La falta de honestidad da pavor, pero parece que es lo que está de moda. La mentira, la envidia, la soberbia en lo personal, lo pudren todo. 

¿Por qué hablo de esto hoy? Pues, porque al hilo de una conversación mantenida esta tarde sobre todas estas cosas (la mentira, la envidia, las verdades dichas a medias, la soberbia, la necedad, la necesidad de algunos para sobrevivir y sobrevivirse,  etc.), hace que me reafirme en la idea de que, en la elección de nuestras relaciones personales, debemos extremar nuestras cautelas y ser terriblemente exquisitos. Sé que con todo lo dicho no descubro nada nuevo y que a mí interlocutor no le estaba mostrando nada que no supiera él mismo,  ni le he aliviado un ápice de su pena, en este caso no estaba en mi mano. Pero sé que esta charla, óbvia por otro lado, le ha permitido compartir un rato de filia y a mí, con eso, me basta pese a que me ha hecho pensar, una vez más, en todas estas cosas que no son precisamente menudas.

Piensen sobre ello.  Piensen sobre ustedes mismos. Sobre sus relaciones con los demás. Piénsense.
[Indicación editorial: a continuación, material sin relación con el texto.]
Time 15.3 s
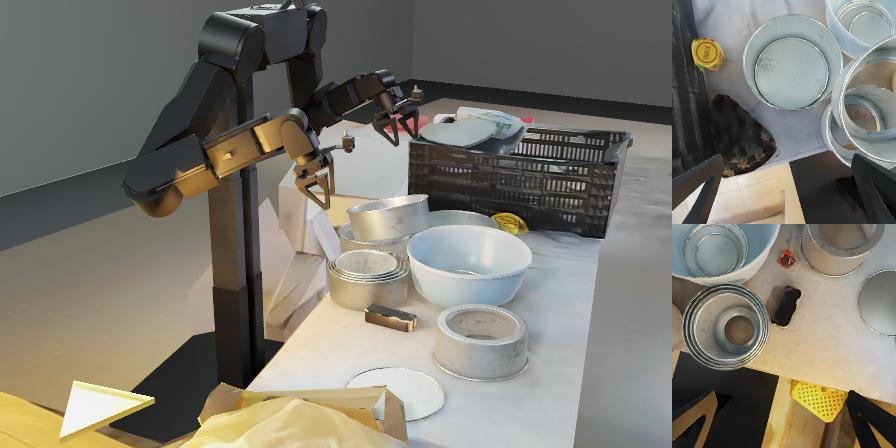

Yo intento hacerlo cada día, intentado asumir mis grandes defectos y mis enormes virtudes, sabiendo, de antemano, que pese a todos mis esfuerzos para con los míos, puedo fallarles mucho, muchísimo, pero que ello no será por mentirles en lo fundamental. 
Y me pienso para no olvidar que soy como quiero ser,  pese a quien le pese y  para no olvidar que tengo un piloto rojo que me lo pusieron, entre los dos lóbulos cerebrales, por algo. Esperar del resto lo mismo que tú das no es una gran demanda, pero recibirlo, hoy en día, es cuestión de suerte.